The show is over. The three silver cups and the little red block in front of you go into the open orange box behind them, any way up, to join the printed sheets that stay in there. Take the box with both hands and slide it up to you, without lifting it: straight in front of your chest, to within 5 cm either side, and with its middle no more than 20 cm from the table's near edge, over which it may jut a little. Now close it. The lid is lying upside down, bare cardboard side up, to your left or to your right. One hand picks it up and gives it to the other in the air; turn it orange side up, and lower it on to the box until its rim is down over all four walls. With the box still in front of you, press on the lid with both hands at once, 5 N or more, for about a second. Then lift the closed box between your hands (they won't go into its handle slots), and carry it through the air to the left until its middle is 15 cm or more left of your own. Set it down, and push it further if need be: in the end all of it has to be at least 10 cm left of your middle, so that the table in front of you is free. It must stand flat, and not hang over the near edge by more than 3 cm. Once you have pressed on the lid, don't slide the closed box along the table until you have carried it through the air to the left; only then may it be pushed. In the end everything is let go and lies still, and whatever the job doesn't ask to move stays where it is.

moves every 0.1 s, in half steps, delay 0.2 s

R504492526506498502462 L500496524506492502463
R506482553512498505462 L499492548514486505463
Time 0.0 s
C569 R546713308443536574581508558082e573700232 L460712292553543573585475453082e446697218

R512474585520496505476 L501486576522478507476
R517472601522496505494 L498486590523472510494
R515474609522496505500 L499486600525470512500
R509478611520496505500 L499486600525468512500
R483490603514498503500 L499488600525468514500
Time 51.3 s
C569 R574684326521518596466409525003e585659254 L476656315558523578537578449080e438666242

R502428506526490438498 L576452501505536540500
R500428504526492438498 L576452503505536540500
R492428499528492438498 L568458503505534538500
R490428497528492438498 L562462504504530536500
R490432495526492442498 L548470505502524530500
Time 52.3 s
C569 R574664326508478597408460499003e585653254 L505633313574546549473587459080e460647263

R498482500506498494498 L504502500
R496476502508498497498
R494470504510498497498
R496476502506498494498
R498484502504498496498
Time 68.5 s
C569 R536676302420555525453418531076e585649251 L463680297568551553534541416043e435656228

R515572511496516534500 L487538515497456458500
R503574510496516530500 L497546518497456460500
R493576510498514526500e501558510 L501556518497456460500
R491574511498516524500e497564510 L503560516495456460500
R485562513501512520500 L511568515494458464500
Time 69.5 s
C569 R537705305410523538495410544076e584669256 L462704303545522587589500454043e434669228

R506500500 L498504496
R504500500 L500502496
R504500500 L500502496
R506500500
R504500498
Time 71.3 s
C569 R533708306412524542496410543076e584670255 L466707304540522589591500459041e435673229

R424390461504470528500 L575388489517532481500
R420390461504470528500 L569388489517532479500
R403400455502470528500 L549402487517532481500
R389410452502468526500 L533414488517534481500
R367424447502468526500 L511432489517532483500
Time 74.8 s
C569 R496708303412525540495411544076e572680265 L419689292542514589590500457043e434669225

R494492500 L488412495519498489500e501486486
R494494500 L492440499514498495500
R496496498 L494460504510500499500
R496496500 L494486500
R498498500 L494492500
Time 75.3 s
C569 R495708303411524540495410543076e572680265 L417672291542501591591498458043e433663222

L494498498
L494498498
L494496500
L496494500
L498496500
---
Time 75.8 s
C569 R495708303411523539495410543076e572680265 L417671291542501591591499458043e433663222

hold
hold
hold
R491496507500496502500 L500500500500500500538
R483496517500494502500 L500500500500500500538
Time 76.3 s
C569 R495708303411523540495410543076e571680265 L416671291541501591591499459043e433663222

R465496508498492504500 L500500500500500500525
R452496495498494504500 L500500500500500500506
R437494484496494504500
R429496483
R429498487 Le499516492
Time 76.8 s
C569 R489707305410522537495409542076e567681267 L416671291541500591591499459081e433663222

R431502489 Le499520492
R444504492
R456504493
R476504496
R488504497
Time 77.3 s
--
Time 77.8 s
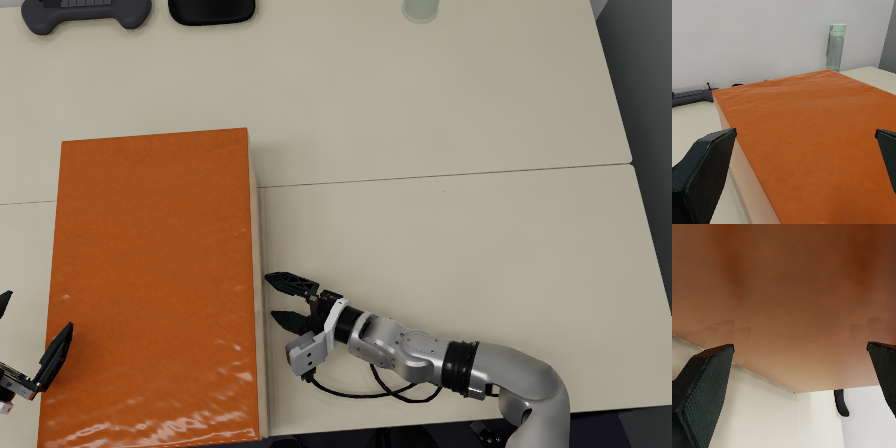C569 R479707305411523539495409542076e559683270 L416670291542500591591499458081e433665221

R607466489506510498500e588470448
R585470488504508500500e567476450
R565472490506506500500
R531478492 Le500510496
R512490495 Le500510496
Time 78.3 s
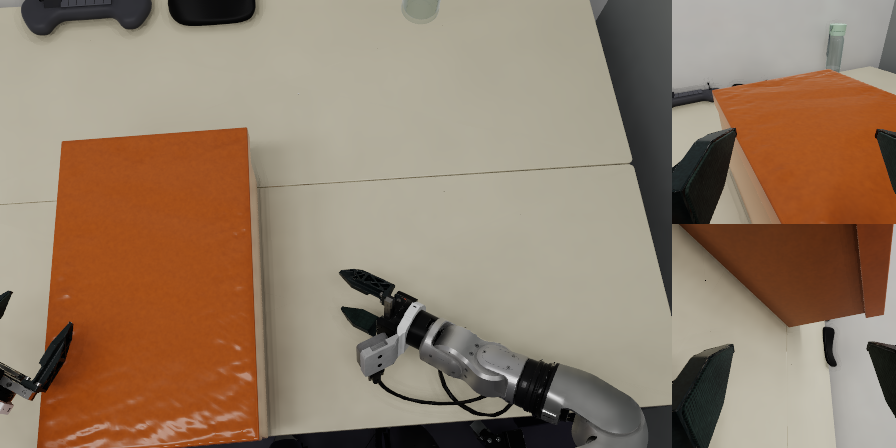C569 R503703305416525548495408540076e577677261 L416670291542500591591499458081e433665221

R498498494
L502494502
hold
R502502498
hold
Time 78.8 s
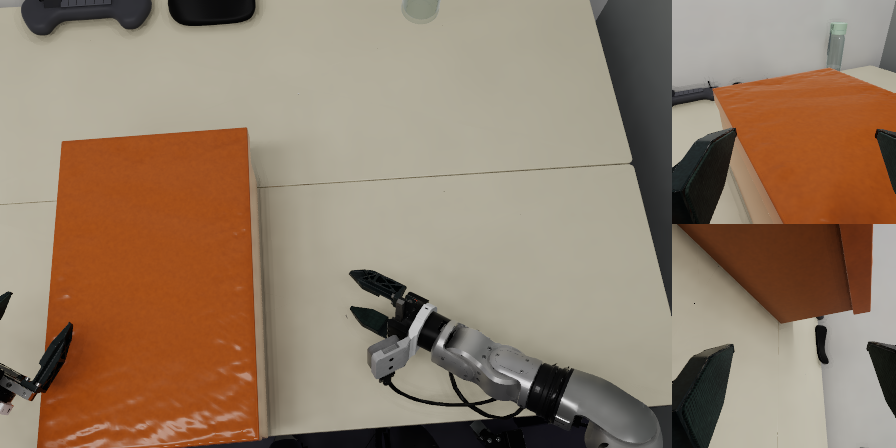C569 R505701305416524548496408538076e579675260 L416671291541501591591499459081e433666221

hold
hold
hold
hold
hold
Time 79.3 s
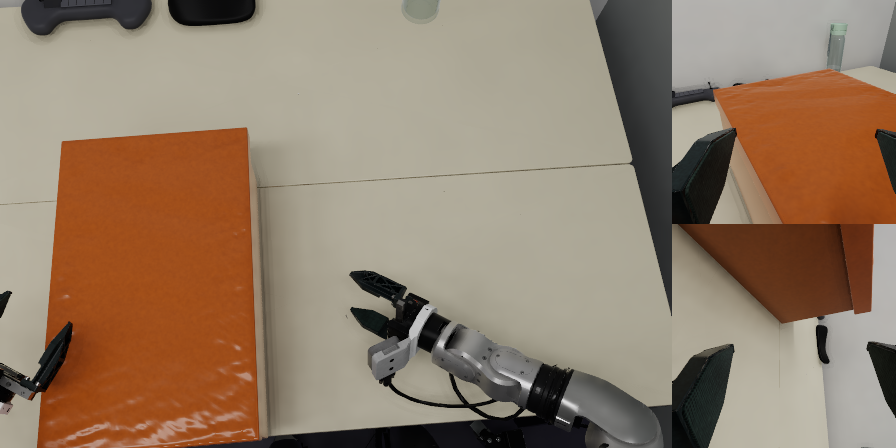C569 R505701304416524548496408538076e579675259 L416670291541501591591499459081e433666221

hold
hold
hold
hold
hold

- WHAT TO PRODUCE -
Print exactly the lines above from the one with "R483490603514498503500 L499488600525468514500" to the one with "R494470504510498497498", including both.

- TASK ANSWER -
R483490603514498503500 L499488600525468514500
Time 51.3 s
C569 R574684326521518596466409525003e585659254 L476656315558523578537578449080e438666242

R502428506526490438498 L576452501505536540500
R500428504526492438498 L576452503505536540500
R492428499528492438498 L568458503505534538500
R490428497528492438498 L562462504504530536500
R490432495526492442498 L548470505502524530500
Time 52.3 s
C569 R574664326508478597408460499003e585653254 L505633313574546549473587459080e460647263

R498482500506498494498 L504502500
R496476502508498497498
R494470504510498497498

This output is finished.